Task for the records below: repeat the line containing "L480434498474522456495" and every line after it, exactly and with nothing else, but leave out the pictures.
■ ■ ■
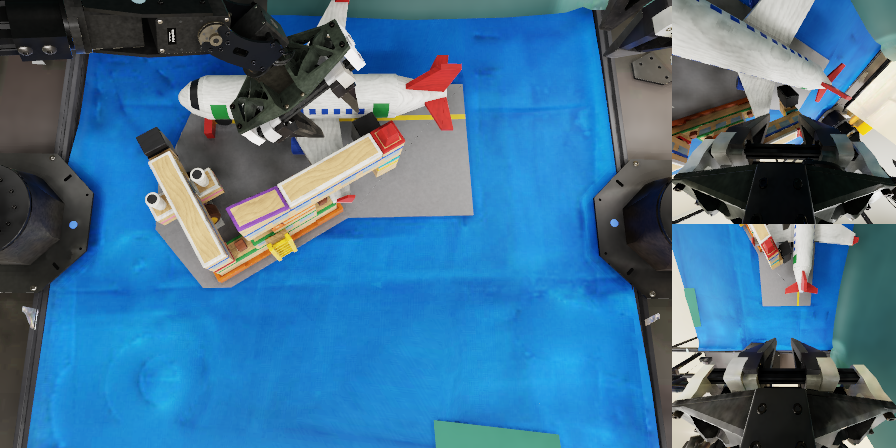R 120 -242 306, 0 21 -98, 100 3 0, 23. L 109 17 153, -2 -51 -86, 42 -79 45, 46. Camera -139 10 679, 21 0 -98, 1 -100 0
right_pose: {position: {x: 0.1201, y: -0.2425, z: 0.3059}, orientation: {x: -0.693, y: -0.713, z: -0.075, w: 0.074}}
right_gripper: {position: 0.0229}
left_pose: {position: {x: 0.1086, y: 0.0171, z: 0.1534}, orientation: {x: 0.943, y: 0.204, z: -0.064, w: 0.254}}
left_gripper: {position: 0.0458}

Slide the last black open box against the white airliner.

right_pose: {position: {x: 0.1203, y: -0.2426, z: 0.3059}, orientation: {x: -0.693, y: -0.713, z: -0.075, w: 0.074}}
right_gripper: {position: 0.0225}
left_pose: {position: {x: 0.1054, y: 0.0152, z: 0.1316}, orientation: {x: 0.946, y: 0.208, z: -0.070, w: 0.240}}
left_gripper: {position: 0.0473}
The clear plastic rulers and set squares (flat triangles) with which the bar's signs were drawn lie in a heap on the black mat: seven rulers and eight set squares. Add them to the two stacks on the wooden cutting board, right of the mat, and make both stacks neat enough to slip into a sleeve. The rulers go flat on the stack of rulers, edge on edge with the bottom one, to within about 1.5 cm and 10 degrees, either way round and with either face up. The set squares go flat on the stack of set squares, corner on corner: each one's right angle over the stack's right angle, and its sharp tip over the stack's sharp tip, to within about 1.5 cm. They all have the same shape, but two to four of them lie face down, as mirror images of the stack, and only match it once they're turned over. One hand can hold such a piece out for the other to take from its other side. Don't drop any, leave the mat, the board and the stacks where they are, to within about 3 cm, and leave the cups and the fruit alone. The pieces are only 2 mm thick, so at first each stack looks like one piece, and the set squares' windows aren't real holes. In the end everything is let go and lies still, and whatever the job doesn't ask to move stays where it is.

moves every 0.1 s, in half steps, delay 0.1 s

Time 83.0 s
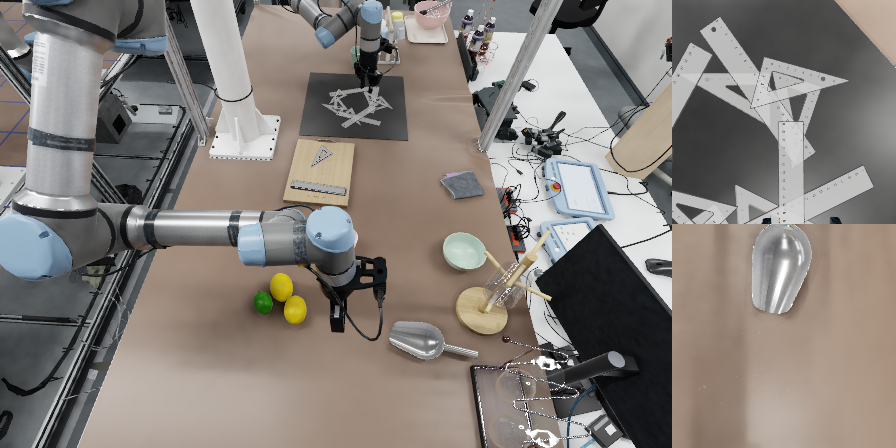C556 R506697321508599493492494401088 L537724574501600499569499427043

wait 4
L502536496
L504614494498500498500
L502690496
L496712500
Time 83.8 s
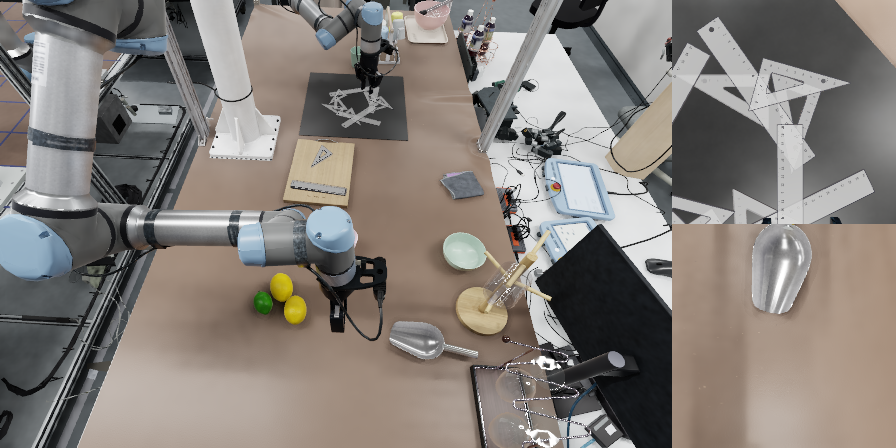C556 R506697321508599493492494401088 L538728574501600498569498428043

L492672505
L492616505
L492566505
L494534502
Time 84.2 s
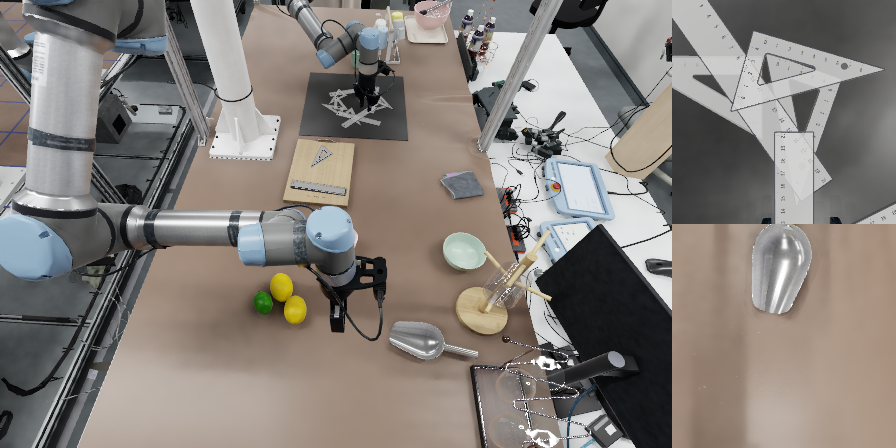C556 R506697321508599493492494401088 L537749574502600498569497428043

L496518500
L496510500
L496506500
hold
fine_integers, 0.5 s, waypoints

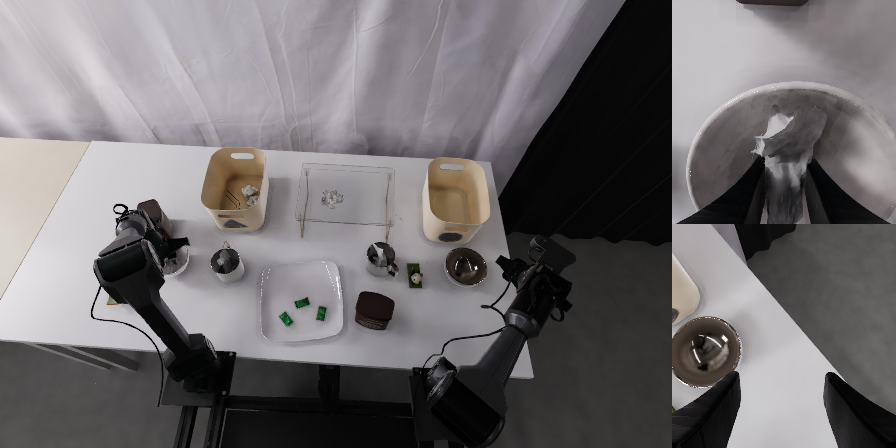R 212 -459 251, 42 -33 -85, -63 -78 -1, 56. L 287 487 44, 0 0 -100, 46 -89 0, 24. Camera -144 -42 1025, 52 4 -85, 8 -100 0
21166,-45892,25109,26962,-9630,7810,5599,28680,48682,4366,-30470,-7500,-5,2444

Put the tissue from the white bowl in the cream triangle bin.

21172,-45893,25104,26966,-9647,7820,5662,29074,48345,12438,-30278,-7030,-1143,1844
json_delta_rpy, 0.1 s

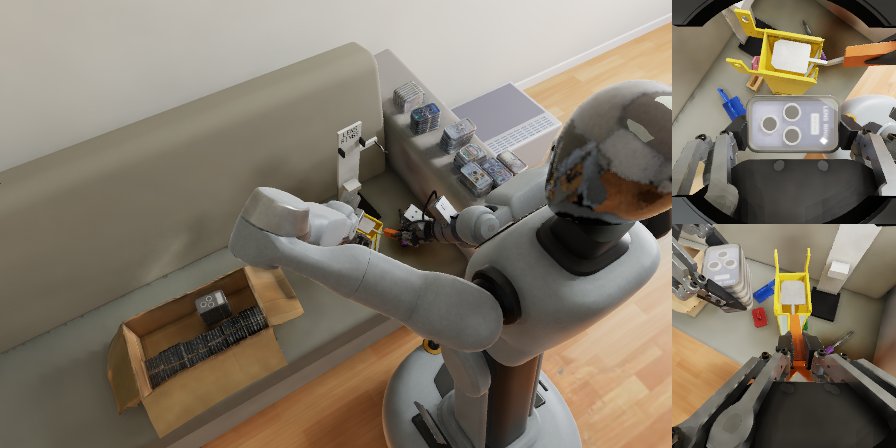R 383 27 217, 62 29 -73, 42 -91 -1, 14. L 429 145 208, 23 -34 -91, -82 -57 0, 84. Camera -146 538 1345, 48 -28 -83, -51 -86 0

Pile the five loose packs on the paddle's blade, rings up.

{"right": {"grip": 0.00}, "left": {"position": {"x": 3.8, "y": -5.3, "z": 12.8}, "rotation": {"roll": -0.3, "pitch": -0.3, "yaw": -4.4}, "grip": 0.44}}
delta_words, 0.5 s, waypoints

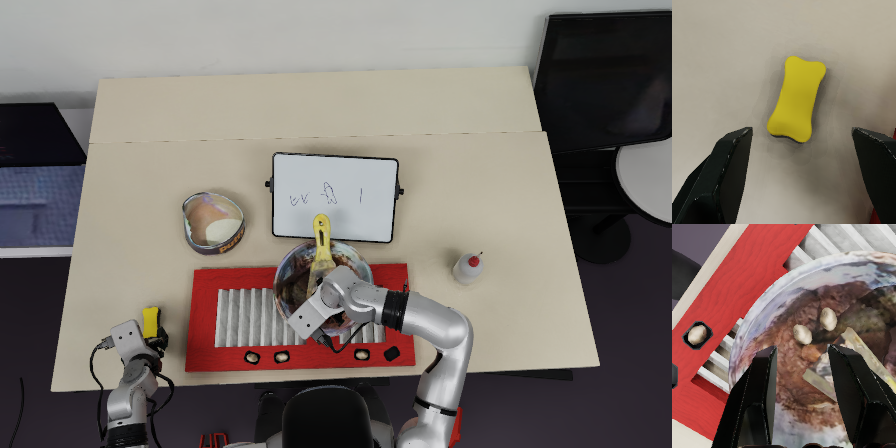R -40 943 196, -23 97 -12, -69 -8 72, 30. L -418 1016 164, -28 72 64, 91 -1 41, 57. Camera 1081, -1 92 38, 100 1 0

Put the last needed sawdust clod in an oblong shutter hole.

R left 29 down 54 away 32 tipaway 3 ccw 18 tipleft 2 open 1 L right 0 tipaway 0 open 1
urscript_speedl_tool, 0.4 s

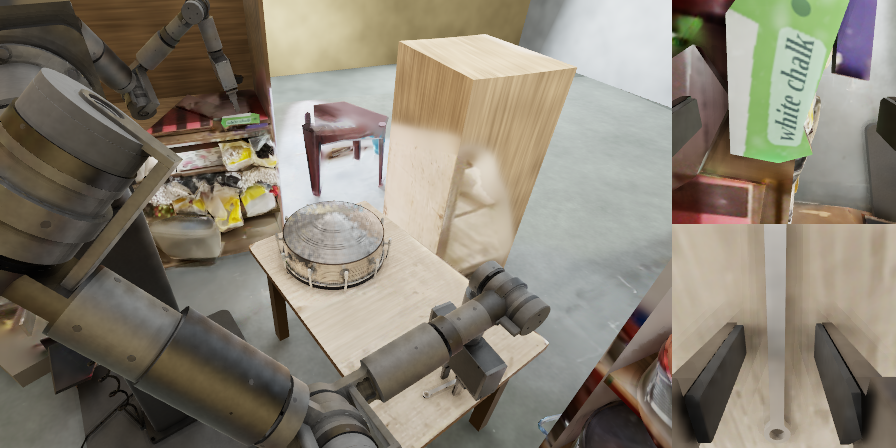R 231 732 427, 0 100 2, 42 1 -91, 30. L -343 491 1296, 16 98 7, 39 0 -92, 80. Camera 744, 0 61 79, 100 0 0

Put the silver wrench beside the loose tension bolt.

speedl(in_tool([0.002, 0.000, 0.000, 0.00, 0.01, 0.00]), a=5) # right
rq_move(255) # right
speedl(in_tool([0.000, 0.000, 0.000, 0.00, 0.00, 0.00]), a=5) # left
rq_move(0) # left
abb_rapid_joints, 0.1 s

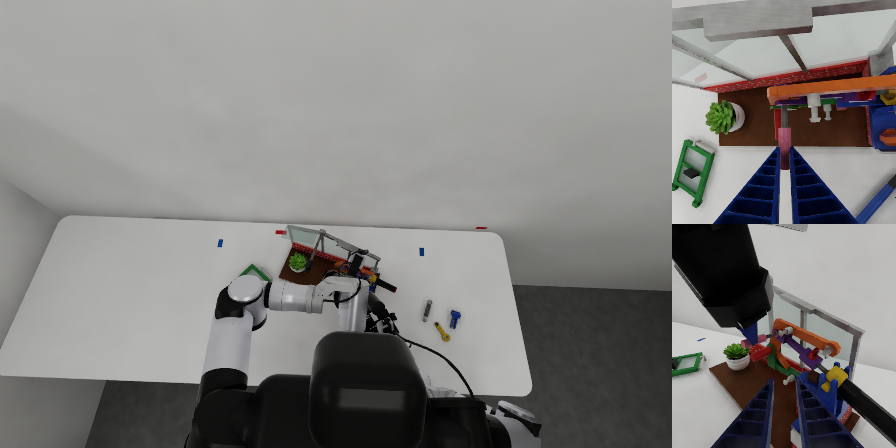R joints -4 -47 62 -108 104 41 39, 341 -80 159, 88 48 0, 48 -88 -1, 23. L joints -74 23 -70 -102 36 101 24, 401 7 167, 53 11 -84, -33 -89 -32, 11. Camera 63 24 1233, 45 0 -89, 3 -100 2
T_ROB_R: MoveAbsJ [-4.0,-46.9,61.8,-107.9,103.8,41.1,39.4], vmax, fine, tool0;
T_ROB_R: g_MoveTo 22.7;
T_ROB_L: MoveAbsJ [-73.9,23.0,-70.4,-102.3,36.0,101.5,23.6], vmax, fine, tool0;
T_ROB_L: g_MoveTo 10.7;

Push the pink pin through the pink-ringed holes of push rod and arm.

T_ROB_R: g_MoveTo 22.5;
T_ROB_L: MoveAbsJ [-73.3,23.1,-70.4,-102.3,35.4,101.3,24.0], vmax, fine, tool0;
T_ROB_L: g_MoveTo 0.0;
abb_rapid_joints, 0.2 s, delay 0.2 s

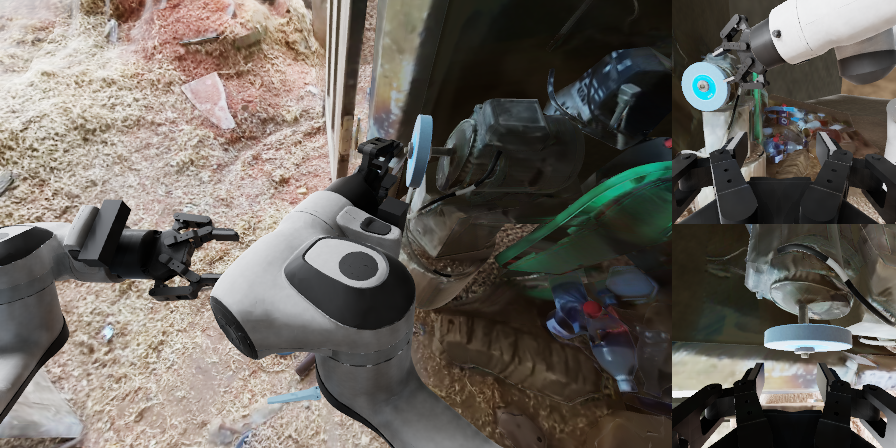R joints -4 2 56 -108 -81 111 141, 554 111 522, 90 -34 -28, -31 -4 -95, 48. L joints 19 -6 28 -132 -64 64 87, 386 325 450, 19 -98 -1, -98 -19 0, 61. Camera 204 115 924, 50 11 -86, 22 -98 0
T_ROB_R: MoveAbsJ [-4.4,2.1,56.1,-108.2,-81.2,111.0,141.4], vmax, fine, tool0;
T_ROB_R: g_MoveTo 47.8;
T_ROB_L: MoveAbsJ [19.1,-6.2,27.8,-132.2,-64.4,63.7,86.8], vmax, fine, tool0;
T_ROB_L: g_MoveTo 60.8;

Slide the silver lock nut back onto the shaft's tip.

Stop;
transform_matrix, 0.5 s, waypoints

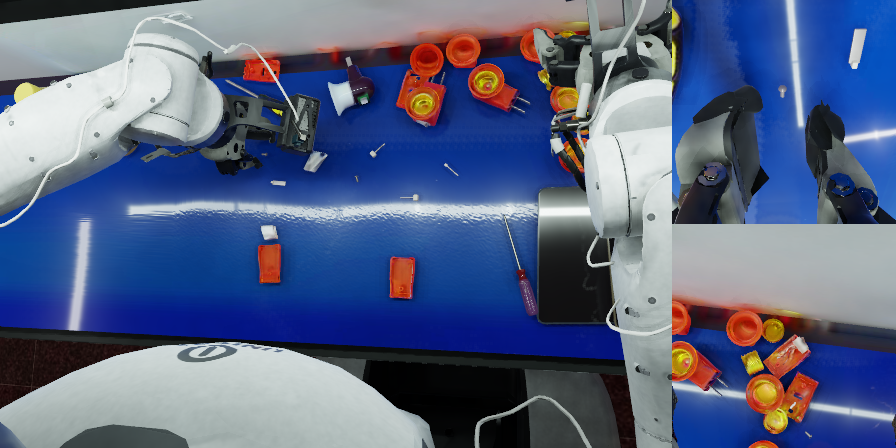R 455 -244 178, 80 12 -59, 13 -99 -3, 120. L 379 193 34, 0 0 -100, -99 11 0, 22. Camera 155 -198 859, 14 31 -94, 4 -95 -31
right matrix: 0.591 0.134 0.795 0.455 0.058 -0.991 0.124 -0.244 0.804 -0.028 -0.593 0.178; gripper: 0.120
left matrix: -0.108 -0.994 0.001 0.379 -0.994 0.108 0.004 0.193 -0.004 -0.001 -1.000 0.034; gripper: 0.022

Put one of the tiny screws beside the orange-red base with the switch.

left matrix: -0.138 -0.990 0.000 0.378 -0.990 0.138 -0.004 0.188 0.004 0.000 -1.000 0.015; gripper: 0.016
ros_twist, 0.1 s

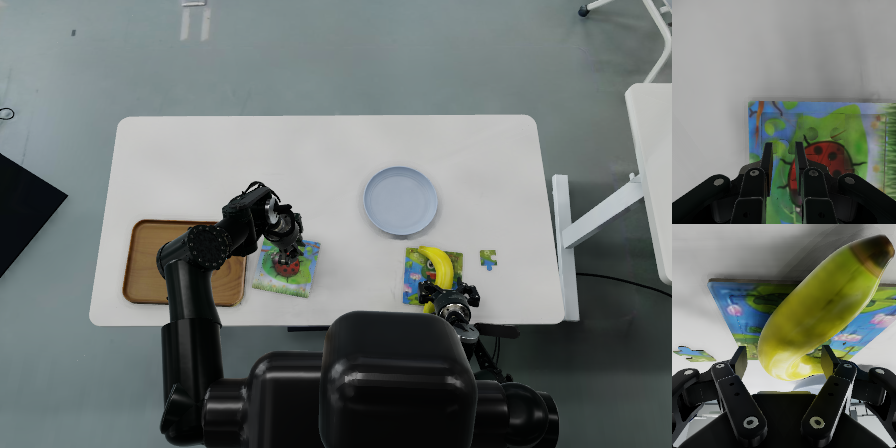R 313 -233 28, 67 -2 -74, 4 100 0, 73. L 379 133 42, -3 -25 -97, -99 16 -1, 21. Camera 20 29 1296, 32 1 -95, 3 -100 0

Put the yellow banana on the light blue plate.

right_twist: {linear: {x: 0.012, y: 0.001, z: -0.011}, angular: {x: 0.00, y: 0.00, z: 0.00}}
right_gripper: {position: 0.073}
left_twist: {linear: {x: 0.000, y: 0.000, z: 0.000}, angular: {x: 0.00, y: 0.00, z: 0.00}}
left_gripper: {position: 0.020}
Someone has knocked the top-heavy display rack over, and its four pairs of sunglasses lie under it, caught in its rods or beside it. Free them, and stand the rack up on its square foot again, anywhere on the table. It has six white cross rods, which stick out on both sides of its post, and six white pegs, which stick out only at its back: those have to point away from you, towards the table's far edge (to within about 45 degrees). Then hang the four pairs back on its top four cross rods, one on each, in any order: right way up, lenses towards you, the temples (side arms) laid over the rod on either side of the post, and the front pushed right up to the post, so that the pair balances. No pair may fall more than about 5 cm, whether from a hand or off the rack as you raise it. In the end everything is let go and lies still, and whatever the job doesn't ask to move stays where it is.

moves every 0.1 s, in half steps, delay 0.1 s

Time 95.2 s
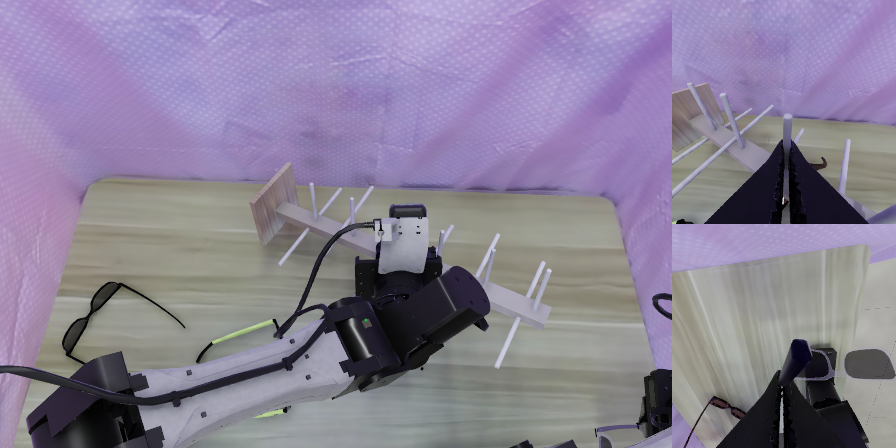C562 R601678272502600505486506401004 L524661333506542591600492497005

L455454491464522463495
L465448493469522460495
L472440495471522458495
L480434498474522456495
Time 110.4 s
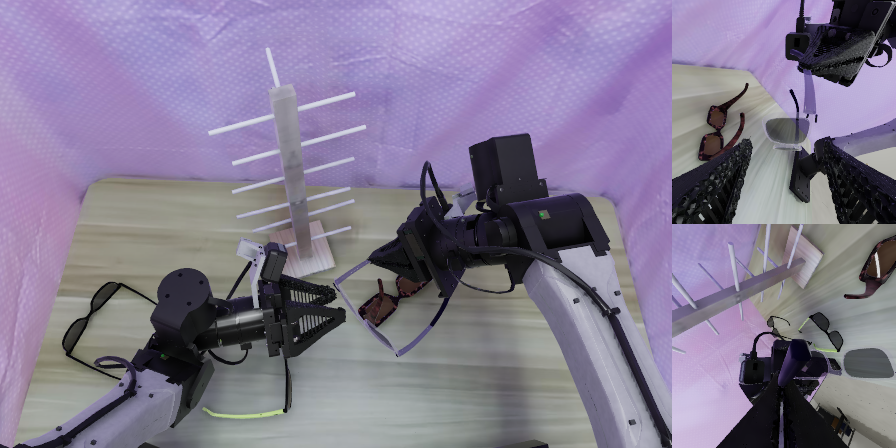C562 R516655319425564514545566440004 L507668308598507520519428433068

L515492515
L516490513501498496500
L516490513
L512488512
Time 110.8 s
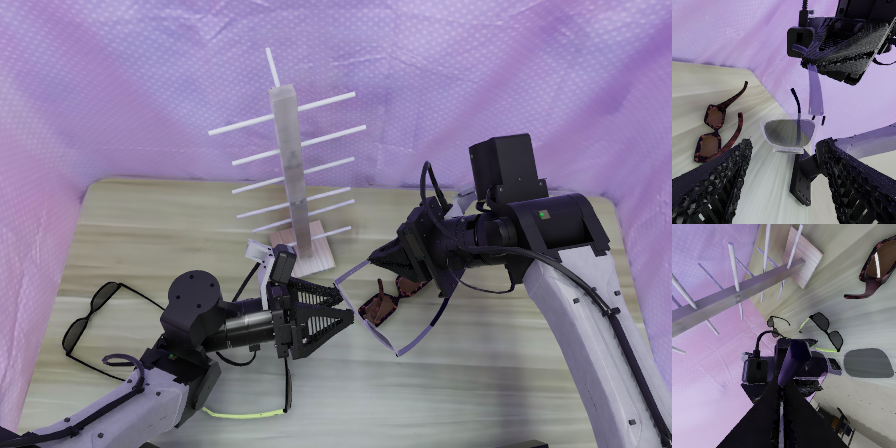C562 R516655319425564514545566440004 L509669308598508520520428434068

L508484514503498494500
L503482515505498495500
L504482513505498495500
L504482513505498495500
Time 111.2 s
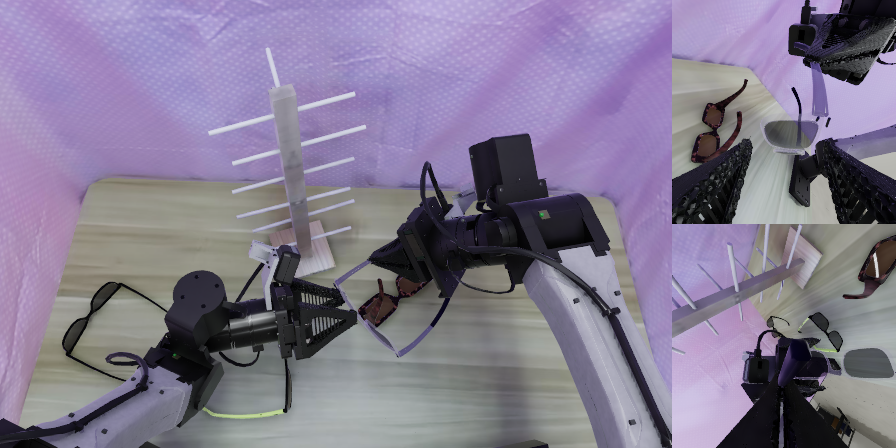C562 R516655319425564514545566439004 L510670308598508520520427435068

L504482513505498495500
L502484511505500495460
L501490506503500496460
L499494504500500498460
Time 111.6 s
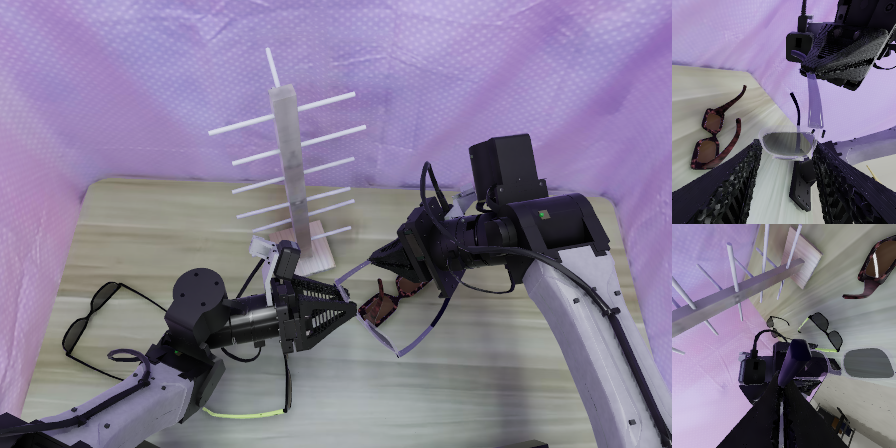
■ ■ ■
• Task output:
L480434498474522456495
Time 110.4 s
C562 R516655319425564514545566440004 L507668308598507520519428433068

L515492515
L516490513501498496500
L516490513
L512488512
Time 110.8 s
C562 R516655319425564514545566440004 L509669308598508520520428434068

L508484514503498494500
L503482515505498495500
L504482513505498495500
L504482513505498495500
Time 111.2 s
C562 R516655319425564514545566439004 L510670308598508520520427435068

L504482513505498495500
L502484511505500495460
L501490506503500496460
L499494504500500498460
Time 111.6 s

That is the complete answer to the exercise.